Web scraping with RSelenium: findElement returning nothing


I am new to web-scraping, and have been attempting to collect information using RSelenium (as an alternative to rvest), as some of the websites I am interested in use JavaScript. However, when I use the below code, the findElement() function returns nothing.

library(RSelenium)

driver <- rsDriver(browser=c("chrome"), chromever="81.0.4044.138")

remote_driver <- driver$client

remote_driver$navigate("https://www.gucci.com/uk/en_gb/ca/decor-c-decor")

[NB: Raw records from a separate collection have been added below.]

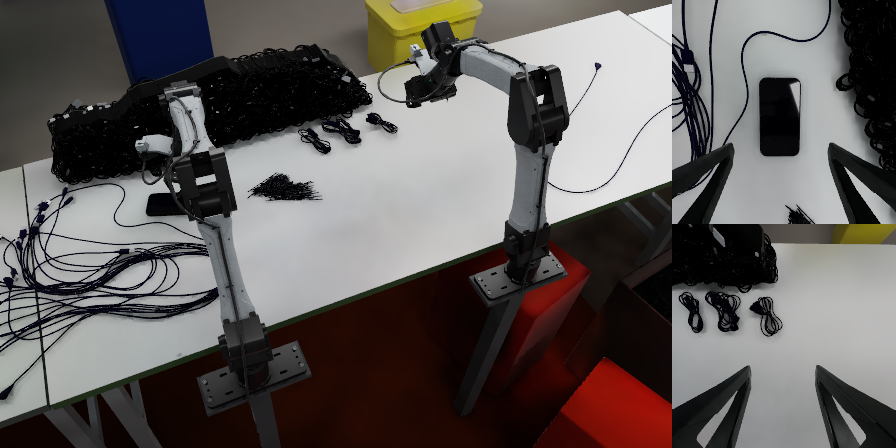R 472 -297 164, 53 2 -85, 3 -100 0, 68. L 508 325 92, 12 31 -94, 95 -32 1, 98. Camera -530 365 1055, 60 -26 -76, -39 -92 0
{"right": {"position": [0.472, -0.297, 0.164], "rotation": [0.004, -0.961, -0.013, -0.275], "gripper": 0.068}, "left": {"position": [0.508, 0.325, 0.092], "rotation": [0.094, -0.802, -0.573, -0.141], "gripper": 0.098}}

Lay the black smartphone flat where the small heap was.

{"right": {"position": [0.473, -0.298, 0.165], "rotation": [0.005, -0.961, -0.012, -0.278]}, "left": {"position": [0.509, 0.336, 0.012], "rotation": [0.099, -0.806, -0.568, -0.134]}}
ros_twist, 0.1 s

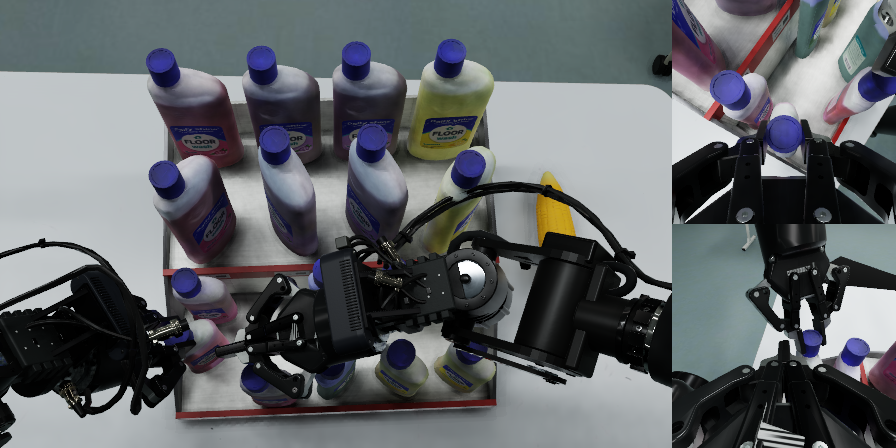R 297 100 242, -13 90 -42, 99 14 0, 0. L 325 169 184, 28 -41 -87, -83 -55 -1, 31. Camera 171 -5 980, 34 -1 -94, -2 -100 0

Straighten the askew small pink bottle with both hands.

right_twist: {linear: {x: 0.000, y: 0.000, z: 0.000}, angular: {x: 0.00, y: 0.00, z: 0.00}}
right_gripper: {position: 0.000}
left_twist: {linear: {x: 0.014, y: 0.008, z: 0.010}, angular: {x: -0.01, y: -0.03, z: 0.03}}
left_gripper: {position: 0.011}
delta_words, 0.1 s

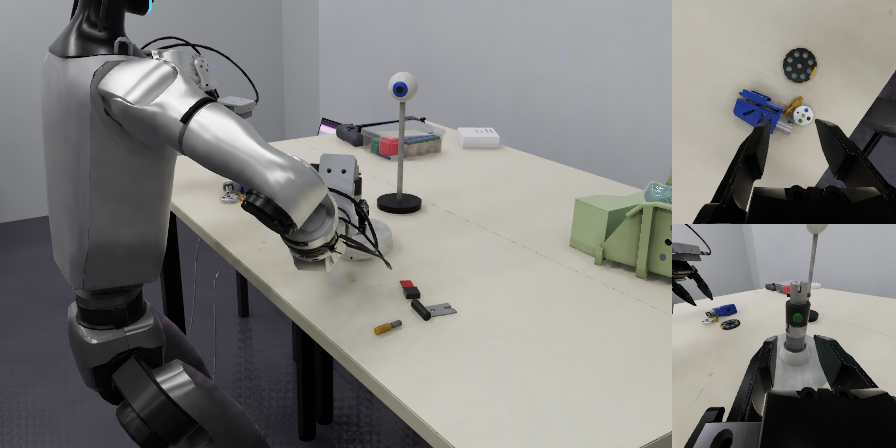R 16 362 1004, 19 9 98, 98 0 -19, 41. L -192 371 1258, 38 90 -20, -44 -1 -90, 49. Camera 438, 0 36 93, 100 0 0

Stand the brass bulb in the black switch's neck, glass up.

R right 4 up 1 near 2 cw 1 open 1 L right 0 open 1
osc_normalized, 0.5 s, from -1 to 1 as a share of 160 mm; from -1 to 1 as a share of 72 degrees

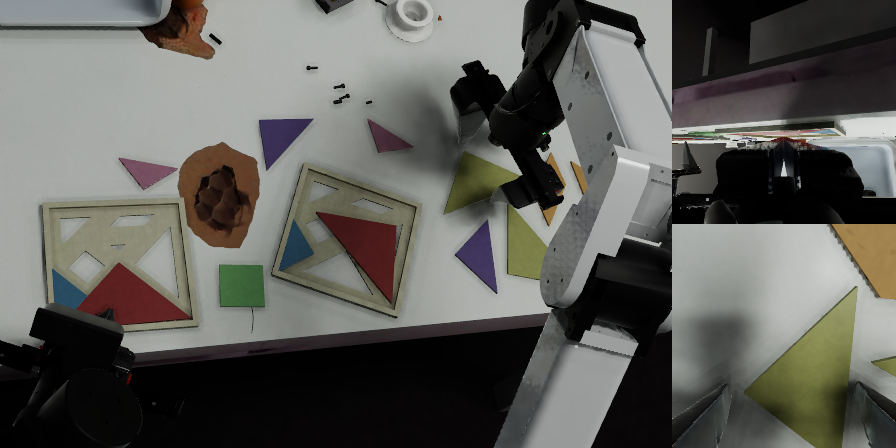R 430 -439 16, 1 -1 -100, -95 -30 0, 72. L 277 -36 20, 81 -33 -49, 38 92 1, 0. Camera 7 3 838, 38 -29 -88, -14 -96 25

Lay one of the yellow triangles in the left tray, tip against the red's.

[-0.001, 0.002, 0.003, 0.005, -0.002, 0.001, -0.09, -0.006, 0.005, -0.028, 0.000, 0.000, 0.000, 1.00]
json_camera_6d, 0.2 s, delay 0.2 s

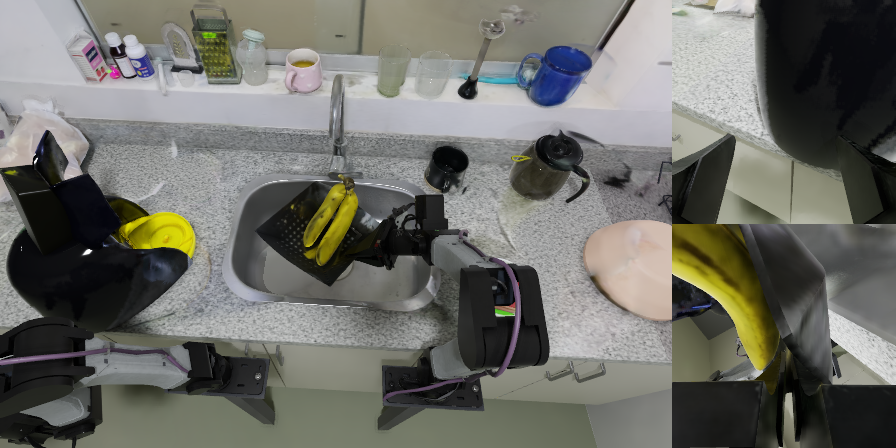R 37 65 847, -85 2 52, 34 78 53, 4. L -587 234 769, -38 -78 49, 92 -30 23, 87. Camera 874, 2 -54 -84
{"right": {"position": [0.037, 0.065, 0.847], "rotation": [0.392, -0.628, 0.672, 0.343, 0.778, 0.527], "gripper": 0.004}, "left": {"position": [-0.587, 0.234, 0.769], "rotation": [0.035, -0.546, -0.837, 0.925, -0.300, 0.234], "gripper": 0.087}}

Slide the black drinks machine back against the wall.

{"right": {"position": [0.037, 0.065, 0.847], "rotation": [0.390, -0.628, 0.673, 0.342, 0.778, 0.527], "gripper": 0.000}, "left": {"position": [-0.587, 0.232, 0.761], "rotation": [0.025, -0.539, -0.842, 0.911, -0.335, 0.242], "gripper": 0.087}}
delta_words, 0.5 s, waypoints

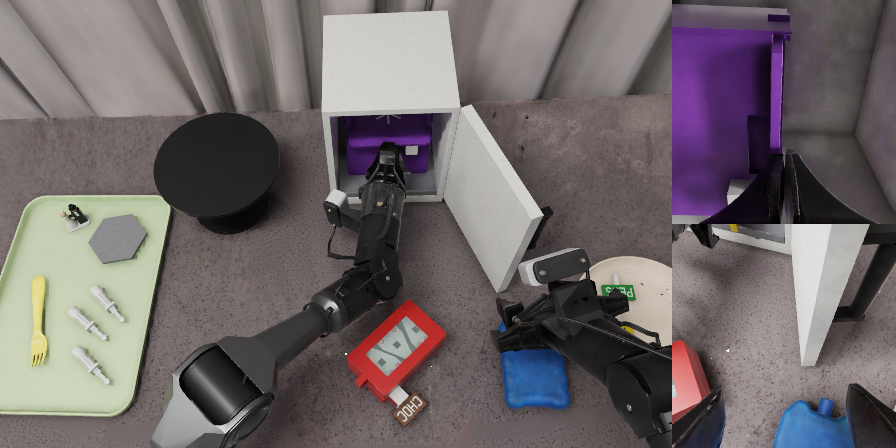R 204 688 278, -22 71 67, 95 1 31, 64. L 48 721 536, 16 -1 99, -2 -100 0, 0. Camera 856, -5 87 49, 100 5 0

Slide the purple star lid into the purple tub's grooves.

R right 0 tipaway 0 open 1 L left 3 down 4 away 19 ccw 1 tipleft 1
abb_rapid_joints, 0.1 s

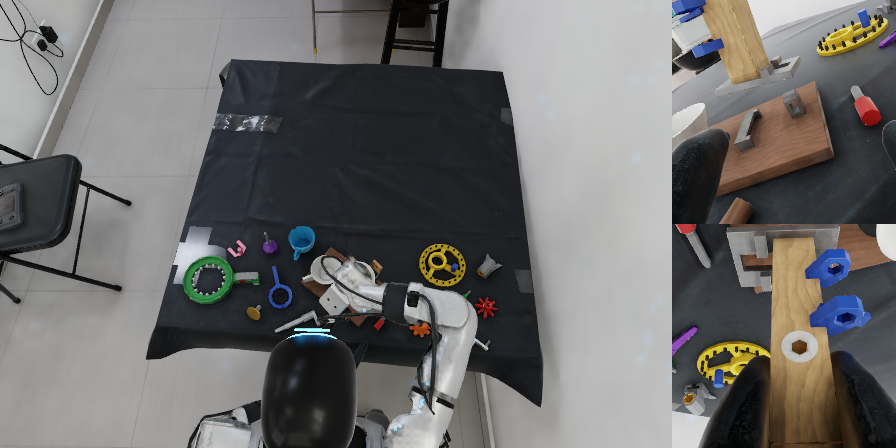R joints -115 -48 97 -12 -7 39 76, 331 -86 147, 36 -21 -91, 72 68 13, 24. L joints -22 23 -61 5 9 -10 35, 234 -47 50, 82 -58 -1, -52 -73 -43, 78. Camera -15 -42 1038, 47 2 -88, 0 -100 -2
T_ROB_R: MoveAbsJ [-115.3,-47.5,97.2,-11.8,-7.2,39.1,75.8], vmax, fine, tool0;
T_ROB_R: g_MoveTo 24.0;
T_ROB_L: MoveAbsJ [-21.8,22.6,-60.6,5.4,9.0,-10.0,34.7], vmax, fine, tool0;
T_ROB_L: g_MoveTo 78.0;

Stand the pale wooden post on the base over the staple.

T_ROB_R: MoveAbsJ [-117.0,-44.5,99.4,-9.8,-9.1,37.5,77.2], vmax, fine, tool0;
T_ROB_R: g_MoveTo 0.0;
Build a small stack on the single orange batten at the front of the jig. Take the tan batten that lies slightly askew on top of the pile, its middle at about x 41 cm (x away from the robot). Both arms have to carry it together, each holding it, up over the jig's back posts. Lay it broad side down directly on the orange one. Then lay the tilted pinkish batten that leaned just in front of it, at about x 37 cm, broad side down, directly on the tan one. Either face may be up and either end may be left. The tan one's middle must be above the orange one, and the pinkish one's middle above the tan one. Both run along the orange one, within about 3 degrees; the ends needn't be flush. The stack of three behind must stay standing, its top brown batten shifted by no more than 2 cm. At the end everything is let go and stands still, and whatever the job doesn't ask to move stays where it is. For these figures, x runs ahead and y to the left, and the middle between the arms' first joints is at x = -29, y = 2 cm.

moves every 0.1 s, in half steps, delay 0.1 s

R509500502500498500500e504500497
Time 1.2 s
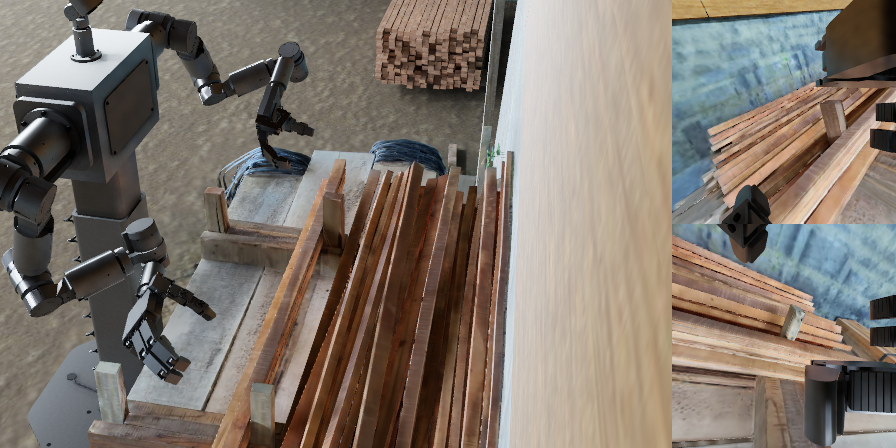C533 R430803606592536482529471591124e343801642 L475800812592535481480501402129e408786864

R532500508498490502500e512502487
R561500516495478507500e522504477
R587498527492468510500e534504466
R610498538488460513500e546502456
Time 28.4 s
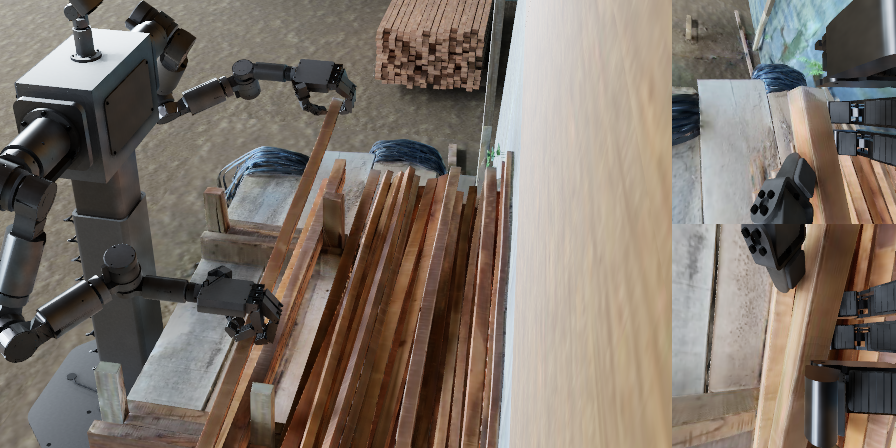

p <- remote_driver$findElement(using = "xpath", "//span[@class = 'sale']")
product <- p$getElementText()
product

The xpath appears to be correct, any ideas?


Solution

  • I'm not sure if this is the best way to do it, but you can use RSelenium to get the page source (including Javascript elements) and then use rvest to extract those elements.

    library(dplyr)
    library(rvest)
    
    elemrvest <- remote_driver$getPageSource()[[1]]
    
    df <- tibble(Products = elemrvest %>% 
                   read_html() %>% 
                   html_nodes(xpath = "//div[@class = 'product-tiles-grid-item-info']/h2") %>% 
                   html_text(),
                 Prices = elemrvest %>% 
                   read_html() %>% 
                   html_nodes(xpath = "//span[@class = 'sale']") %>% 
                   html_text())